Department of Public Health, Graduate School, Yonsei University, Seoul, Republic of Korea.
Institute of Health Services Research, Yonsei University College of Medicine, Seoul, Republic of Korea.
PLoS One. 2018 Nov 7;13(11):e0205955. doi: 10.1371/journal.pone.0205955. eCollection 2018.

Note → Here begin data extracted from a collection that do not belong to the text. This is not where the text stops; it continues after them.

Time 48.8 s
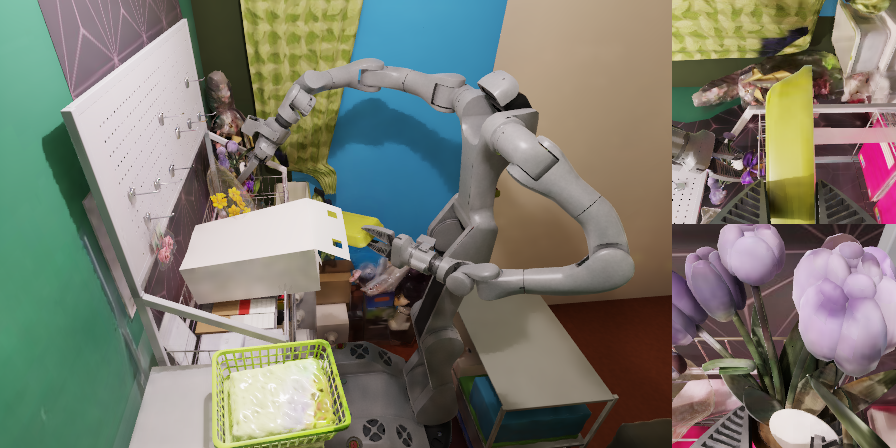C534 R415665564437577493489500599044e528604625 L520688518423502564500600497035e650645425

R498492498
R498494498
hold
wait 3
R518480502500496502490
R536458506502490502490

To investigate relationships among neonatal hypothyroidism, family income, and intellectual disability, as well as the combined effects of neonatal hypothyroidism and low family income on intellectual disability.
Data were extracted from the National Health Insurance Service-National Sample Cohort from 2002 to 2011. This retrospective study included 91,247 infants. The presence of intellectual disability was based on the disability evaluation system in Korea. Newborn hypothyroidism was identified from diagnosis and prescription codes. Family income was determined from average monthly insurance premiums. Cox proportional hazards models were used to calculate adjusted hazard ratios.
Of the 91,247 infants, 208 were considered to have intellectual disability (29.18 cases per 100,000 person-year). The risk of intellectual disability was higher in infants with hypothyroidism than in those without hypothyroidism (hazard ratio = 5.28, P: < .0001). The risk of intellectual disability was higher in infants with low family income than in those with high family income (hazard ratio = 2.32, P: < .0001). The risk of intellectual disability was higher in infants with hypothyroidism and low family income than in those without hypothyroidism and with high family income (hazard ratio = 36.05, P: < .0001).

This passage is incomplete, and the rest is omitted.